Wednesday, February 24, 2010

So.....

I just thought that I was getting everything back together, school, work, money, and friends, but then the bomb went off. I had just learned to manage each of them and then my friends just seemed to push me or they don't want to reach out and try to talk to me. I do reach and try but then something happens and i get pushed right back away farther than before. I have tried to watch what i say and do, and try to be a better friend but it doesn't seem like this is helping. It is sad that I have to start finding new people to talk to and hang with cause none of my old friends ever want me around. I don't have much voice when I talk to them and most of the time I am just talked over and it really makes me sick. My old and (what i thought) true friend seems to be the one who doesn't want me around. This past weekend was the proof of it because she didn't talk to me at all and Sunday night she and the other girl I hang with on my floor went to dinner and didn't even invite me. This kinda told me that I wasn't wanted and wasn't even valuable tot hem. It seems that if I am not around I am considered to be not considered. The famous phrase "out of sight, out of mind." I know I can't ask that they always think of me and be around me but I just want them to know that I am (or was) a friend that is still alive and wants to hang with everyone as well. I am just hoping that this is not the end of the friendship and that they don't cut me out completely. I know that sounds harsh but that is where I see this heading. I just ask that you pray that I do what I need and say what is best and helpfully I can make this better and not loose them.

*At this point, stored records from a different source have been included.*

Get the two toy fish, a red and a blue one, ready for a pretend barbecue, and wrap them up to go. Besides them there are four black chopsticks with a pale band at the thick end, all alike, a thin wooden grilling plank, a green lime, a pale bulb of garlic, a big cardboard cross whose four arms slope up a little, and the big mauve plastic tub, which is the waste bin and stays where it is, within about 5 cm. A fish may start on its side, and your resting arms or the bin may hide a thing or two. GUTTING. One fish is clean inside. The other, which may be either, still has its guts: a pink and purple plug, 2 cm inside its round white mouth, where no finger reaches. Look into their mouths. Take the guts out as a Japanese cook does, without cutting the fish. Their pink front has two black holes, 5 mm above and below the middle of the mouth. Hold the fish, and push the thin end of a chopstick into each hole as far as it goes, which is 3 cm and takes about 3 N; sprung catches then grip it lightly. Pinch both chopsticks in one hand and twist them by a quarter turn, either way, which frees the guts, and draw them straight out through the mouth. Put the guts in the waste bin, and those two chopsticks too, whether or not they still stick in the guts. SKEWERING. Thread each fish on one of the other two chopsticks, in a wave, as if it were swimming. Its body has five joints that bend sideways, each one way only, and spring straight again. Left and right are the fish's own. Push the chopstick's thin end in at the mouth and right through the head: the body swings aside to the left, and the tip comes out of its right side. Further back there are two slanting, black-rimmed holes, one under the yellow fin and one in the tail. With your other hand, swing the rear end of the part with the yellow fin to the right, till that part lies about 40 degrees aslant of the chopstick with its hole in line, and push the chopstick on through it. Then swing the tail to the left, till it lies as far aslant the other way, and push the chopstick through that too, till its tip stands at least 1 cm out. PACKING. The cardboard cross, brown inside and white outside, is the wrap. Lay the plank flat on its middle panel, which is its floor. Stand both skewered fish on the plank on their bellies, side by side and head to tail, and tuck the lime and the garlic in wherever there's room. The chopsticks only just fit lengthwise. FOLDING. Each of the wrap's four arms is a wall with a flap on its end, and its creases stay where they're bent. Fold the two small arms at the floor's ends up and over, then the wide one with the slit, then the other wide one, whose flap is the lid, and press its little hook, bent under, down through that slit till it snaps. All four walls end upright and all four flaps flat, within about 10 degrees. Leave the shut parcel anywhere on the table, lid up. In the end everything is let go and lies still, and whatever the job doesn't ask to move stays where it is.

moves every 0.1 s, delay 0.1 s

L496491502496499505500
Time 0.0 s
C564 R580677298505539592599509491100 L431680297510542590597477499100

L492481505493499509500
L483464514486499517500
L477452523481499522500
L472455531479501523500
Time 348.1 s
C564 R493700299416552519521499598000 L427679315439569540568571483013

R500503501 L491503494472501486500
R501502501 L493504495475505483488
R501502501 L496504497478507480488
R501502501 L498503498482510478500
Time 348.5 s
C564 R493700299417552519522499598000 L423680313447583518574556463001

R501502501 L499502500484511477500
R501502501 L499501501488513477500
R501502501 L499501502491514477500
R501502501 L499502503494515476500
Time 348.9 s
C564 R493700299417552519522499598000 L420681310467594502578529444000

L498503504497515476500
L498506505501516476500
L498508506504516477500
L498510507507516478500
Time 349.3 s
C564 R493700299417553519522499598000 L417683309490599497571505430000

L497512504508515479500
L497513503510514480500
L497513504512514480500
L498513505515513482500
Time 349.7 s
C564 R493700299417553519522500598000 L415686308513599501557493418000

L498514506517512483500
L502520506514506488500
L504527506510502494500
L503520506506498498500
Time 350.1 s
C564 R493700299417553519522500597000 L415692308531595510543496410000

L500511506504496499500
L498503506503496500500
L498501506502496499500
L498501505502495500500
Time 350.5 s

I know that the last two posts have been sad but I just hope that getting this out of my head and onto paper would just help me think better.

Tuesday, February 2, 2010

UGH!!!!!

I will start out on a good note...My sermon went well. My youth pastor gave me good comments and everyone afterwards said pretty much the same thing. I hope to eventually get the voice recording my youth pastor did for me on her so u could listen and then put up the slide show to follow but that might not be for a long time.

To the real reason why I am posting another blog is this:

Pray for me I am having a hard time making ends meet. I got a job that pays well, I have a car that is working fine, but the money is going to that car and the gas it eats. I hate not knowing how far my next check will last. I have stopped going home and I am only going home on 3-day weekends and breaks (which adds up to be once a month). I have gas ($55 a tank), insurance, and a $1,000 bill to pay off, and this is all not counting school stuff. I have just hit my last string having to deal with it. Though of course that is not the only problem.

On top of money I have a problem with my schedule. I go to classes all day then work two to four hours on top of that, which usually leaves me with being tired and not wanting to do anything. That means I dont get homework done. Not a good thing.

Then I also feel like I am lossing contact with my friends because I never get to see them. So that means I never know what they are doing and can never go out with them because I have no money. There are some days that I never see them other than chapel. Life has just gotten so busy and I cant do anything about it without hurting another area in my life.

It is hard to wake up everyday knowing that life doesn't seem to be getting better. I know that unless God does a miracle I am stuck in this situation till school is over. And I am dead serious about that.

Just lift up a prayer for strength and guidance. I just need higher help. Thank you all and love you all.